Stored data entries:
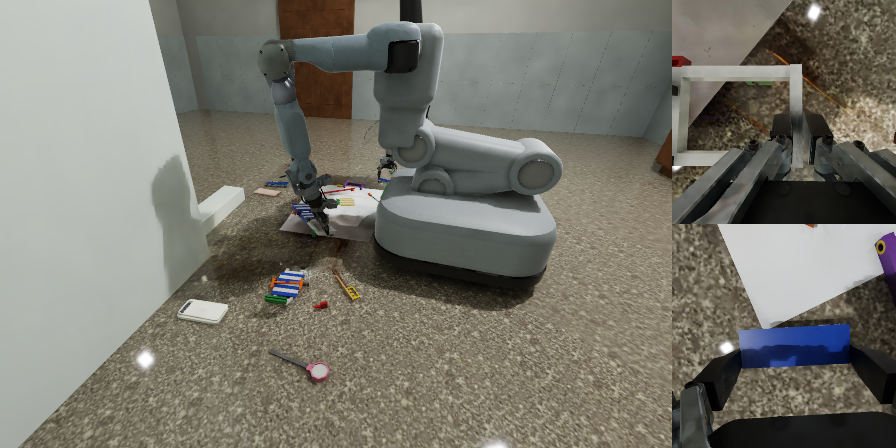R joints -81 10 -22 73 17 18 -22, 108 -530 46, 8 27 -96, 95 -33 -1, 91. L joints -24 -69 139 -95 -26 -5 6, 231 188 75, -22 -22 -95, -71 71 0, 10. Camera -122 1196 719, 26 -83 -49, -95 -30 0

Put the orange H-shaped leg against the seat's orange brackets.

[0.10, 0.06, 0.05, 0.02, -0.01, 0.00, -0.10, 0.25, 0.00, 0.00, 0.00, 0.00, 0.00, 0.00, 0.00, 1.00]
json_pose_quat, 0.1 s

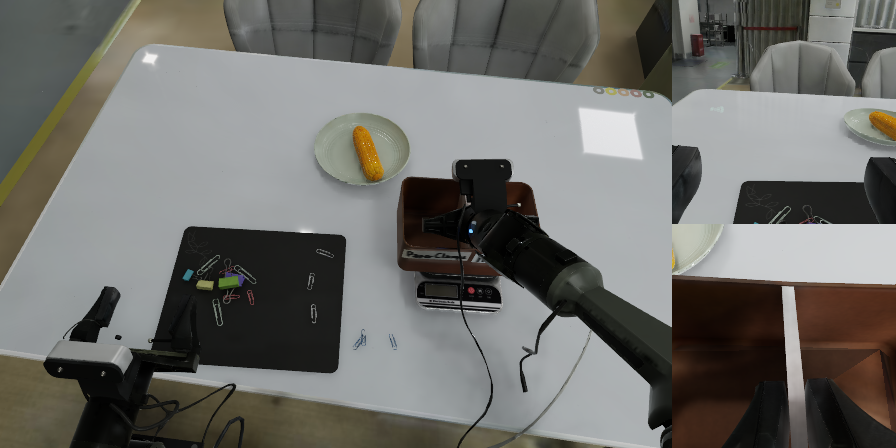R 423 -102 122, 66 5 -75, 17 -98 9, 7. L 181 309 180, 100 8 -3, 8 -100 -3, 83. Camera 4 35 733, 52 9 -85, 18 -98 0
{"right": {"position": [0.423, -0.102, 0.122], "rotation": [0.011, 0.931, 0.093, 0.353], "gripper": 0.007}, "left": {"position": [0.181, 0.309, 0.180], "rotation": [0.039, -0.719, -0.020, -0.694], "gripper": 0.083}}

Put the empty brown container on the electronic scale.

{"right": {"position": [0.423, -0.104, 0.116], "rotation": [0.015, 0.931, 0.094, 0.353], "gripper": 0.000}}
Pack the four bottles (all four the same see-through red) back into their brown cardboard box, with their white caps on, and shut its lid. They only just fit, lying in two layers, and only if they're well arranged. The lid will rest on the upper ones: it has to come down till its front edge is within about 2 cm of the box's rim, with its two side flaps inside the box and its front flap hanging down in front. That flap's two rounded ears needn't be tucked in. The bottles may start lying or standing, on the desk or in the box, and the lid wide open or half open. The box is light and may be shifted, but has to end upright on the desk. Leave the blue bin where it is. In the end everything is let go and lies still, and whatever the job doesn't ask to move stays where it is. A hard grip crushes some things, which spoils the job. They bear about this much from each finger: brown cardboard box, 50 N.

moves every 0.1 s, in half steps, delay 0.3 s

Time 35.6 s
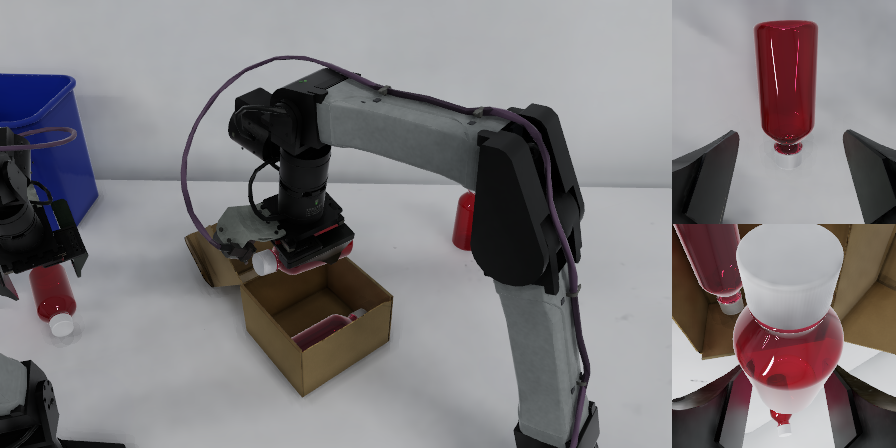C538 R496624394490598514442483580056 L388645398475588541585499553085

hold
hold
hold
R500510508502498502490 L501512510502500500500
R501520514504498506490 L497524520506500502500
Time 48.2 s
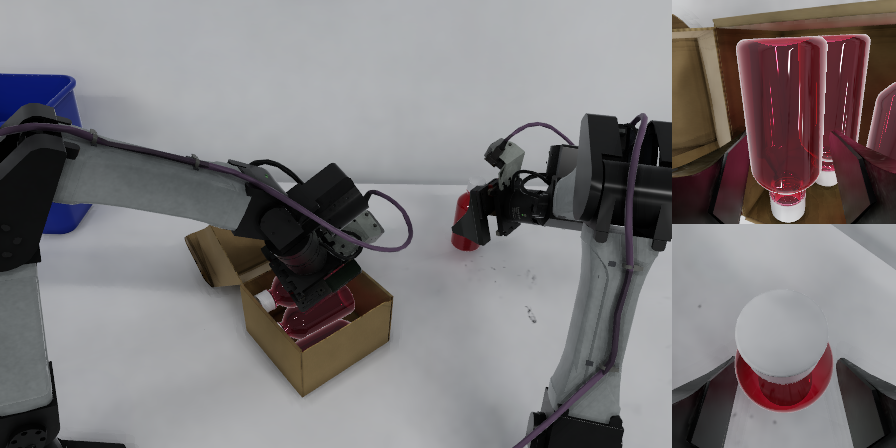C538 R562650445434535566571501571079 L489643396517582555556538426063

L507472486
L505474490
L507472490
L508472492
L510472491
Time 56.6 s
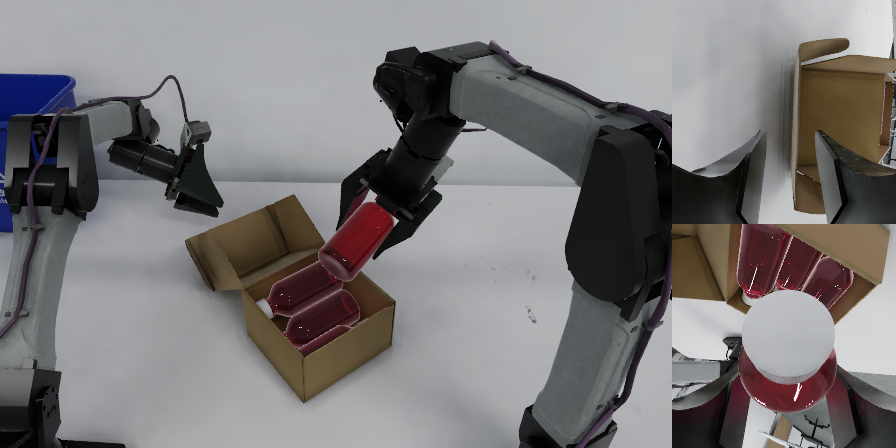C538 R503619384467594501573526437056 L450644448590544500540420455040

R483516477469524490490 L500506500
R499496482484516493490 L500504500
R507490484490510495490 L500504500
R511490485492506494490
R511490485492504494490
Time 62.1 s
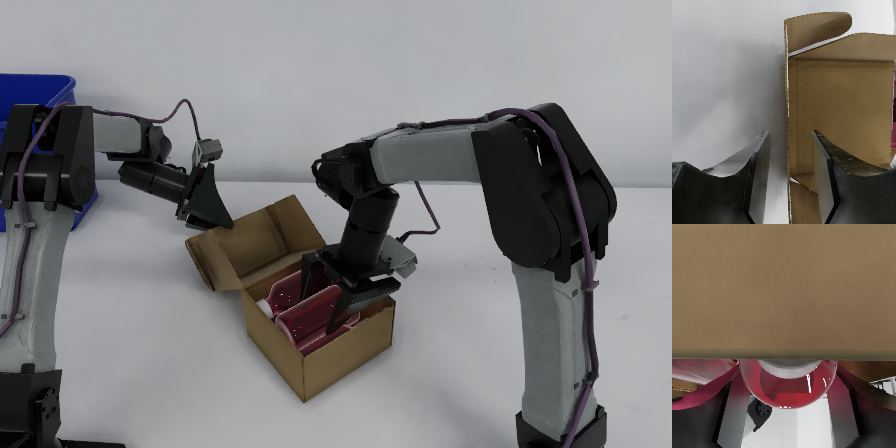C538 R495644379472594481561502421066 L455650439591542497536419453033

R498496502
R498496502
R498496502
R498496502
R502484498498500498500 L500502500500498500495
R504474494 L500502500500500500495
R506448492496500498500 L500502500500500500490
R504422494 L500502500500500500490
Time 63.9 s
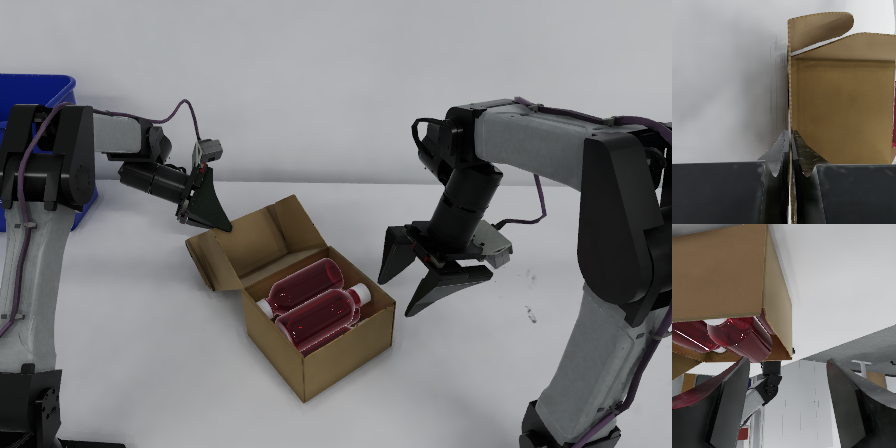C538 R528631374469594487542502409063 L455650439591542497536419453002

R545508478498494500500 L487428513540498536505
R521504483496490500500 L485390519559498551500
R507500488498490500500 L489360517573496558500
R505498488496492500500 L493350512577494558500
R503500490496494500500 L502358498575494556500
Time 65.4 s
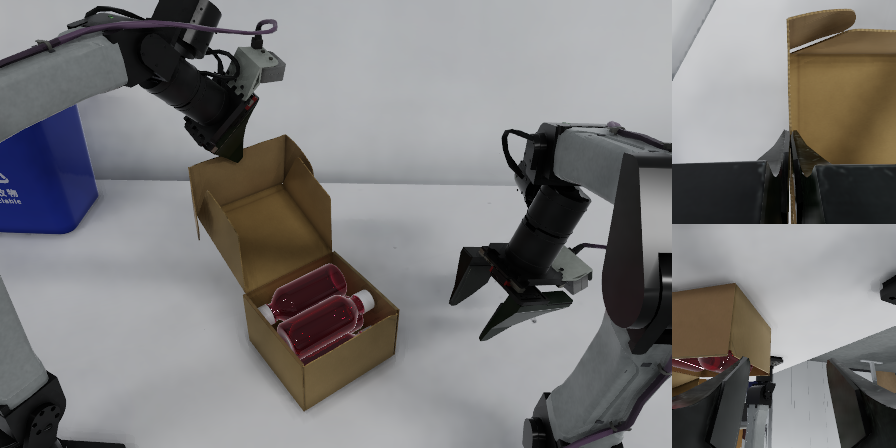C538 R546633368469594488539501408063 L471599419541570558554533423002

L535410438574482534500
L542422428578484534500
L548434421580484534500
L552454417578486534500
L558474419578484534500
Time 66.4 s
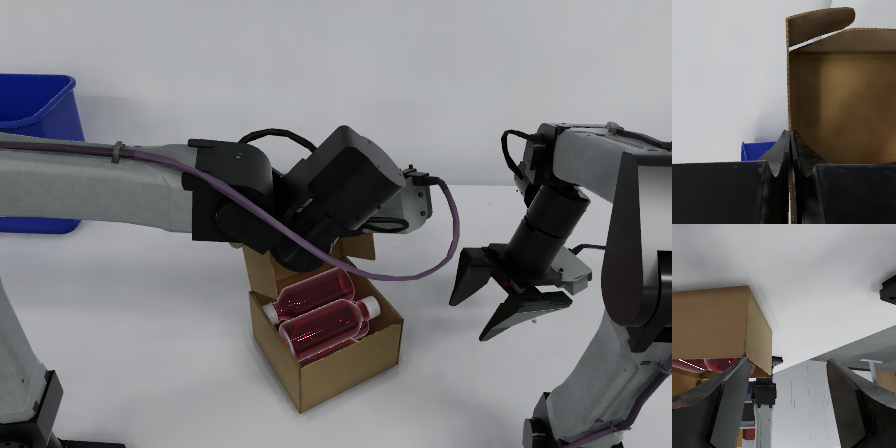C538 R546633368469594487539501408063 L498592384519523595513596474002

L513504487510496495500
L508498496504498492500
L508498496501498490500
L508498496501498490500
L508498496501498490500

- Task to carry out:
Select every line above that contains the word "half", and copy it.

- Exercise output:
Pack the four bottles (all four the same see-through red) back into their brown cardboard box, with their white caps on, and shut its lid. They only just fit, lying in two layers, and only if they're well arranged. The lid will rest on the upper ones: it has to come down till its front edge is within about 2 cm of the box's rim, with its two side flaps inside the box and its front flap hanging down in front. That flap's two rounded ears needn't be tucked in. The bottles may start lying or standing, on the desk or in the box, and the lid wide open or half open. The box is light and may be shifted, but has to end upright on the desk. Leave the blue bin where it is. In the end everything is let go and lies still, and whatever the job doesn't ask to move stays where it is. A hard grip crushes some things, which spoils the job. They bear about this much from each finger: brown cardboard box, 50 N.
moves every 0.1 s, in half steps, delay 0.3 s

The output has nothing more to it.